Access task parameters in pipelets

The worker adds all task parameters to a map in attribute _parameters in each record before giving it to the workflow processor, so each pipelet can access them. The helper class org.eclipse.smila.processing.parameters.ParameterAccesssor supports this by checking for requested parameters first in this _parameters map, then at the top-level of a record and then in the pipelet configuration. Therefore it's possible to override properties from the pipelet configuration by setting them as task parameters, if the pipelet uses the ParameterAccessor to access parameters in records and configuration.
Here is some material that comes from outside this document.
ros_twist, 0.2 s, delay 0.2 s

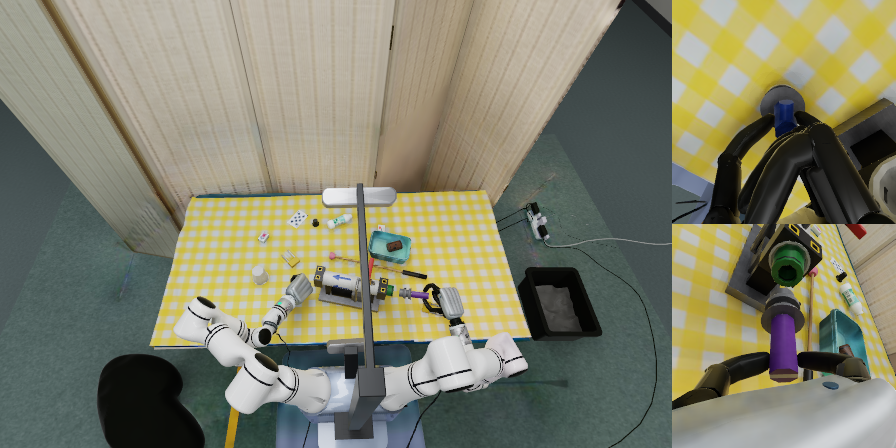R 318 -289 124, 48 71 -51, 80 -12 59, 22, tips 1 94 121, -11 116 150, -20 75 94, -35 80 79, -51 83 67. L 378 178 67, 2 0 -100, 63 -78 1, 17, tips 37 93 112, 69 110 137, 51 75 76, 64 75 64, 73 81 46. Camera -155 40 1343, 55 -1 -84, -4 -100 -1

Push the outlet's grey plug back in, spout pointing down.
This is done for example by the Sesame pipelets.

If the internal parameter _failOnError was not set before, the worker will set the parameter to "false". This means that the called pipelets should continue processing records and not stop when processing defect records. The pipelets themselves must implement this behavior. How to achieve this is explained in How to write a Pipelet.

Error handling

The following errors may occur when a task for the PipelineProcessorWorker is processed:

  • Invalid "pipelineName" parameter:
    • If the given pipeline parameter is not set (or invalid) the task will fail with a non-recoverable error.
  • ProcessingException while processing a bunch of parallel records.
    • Recoverable ProcessingException: The current task will fail with a recoverable error, so the whole task (with all records) will be repeated.
    • Non-recoverable ProcessingException: An error will be logged and the worker will continue with the next bunch of records. The records of the current bunch will be lost. (This is implemented in a way as to not fail the whole task with all its input records in case of a single record defect.)